Dean Amanda Woodward reports from a Social Sciences Division with close ties and broad horizons.
Through the work of the Social Sciences Division’s faculty and students, I see daily examples of how our exceptional strengths in social theory, statistical methods and formal modeling, and qualitative studies of human social life distinguish us as a leader in research and education.
With programs consistently ranked at the top, we are at the vanguard of social science inquiry and impact. Whether through the field-defining scholarship of the Chicago schools of economics and sociology, the path-breaking impact of the first graduate international affairs program in the United States, the creation of the interdisciplinary Department of Comparative Human Development and John U. Nef Committee on Social Thought, or other pivotal milestones, the division has repeatedly transformed the social sciences since our founding in 1930.
We provide doctoral, master’s, and College students with an exceptional breadth and depth of educational opportunities, through PhD degrees in nine disciplines, master of arts degrees in five interdisciplinary fields, and a rich set of joint graduate programs in partnership with other divisions and schools. Interdisciplinary initiatives in international research and in social data analytics position us to lead in crucial emerging areas and further enrich our academic offerings.
Undergraduate interaction with division faculty is a cornerstone of the College experience, both in the Core curriculum and in a dynamic set of majors and minors that continue to grow and evolve. Last spring we launched specializations in business economics and data science within the economics major (the largest College major), building on strong connections with Chicago Booth and the Department of Computer Science. In the coming year, we will introduce interdisciplinary minors focusing on health, education, and data analytics, programs enriched by offerings in Harris Public Policy, the School of Social Service Administration, and the Biological Sciences Division.
We also bring our scholarship to bear on the diverse and pressing problems we face as a society. For example, Ada Palmer, an associate professor in the Department of History who appears in this issue of the Magazine (see Original Source, “Smear Tactic”), is co-organizing a fall quarter dialogue series, Censorship and Information Control During Information Revolutions, that brings together scholars of earlier information revolutions and places them in conversation with journalists, editors, authors, activists, and other experts on the contemporary information revolution. Each session is open to the public and will be recorded for viewing online. The series is complemented by an exhibit in Regenstein’s Special Collections Research Center that runs through December 14.

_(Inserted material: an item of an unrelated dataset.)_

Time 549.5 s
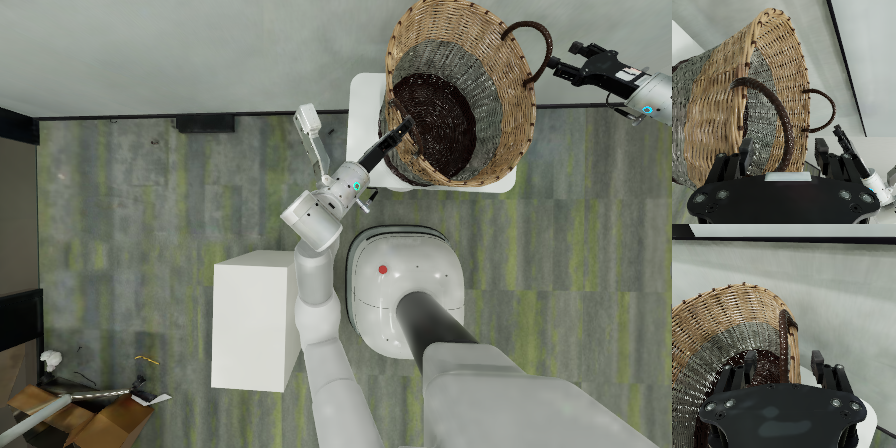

New developments reinforce our capacity to continue such transformational approaches. Among many examples, the $125 million gift commitment from Kenneth C. Griffin, a University trustee, to our Department of Economics is expanding our leadership in education and research, increasing financial support for students, and augmenting our efforts to impact the world through economic inquiry and analysis. Resulting initiatives through its new research incubator will span micro- and macroeconomics and reflect the increasingly interdisciplinary nature of the social sciences.
With support from members of the Social Sciences Council, our Social Sciences Research Center is fostering multimethod collaborative approaches and providing specialized resources for launching and scaling pilot projects into major programs. The SSRC maximizes our flexibility to respond to evolving research needs and strategic priorities, including new data science and quantitative approaches, and offers significant opportunities for continued innovation.
At the core of these and all our other achievements is a defining characteristic: we are a community of scholars. Those connections extend from our faculty and students to our alumni and to those interested in the crucial questions explored across social science disciplines. We strive for a sense of connectedness in our long-term and strategic plans and in our day-to-day as well. This fall, for example, we have reinstituted the SocTea, a division tradition. These monthly gatherings bring faculty and doctoral students together informally, and those afternoons’ introductions and conversations both reflect and extend the legacy of transformational research and education upon which we are built.
We sustain and are enriched by activities that naturally reach across divisions and schools, from faculty research collaboration to graduate education and undergraduate teaching. I am honored to serve as dean and look forward to all that our students, faculty, and alumni will continue to achieve.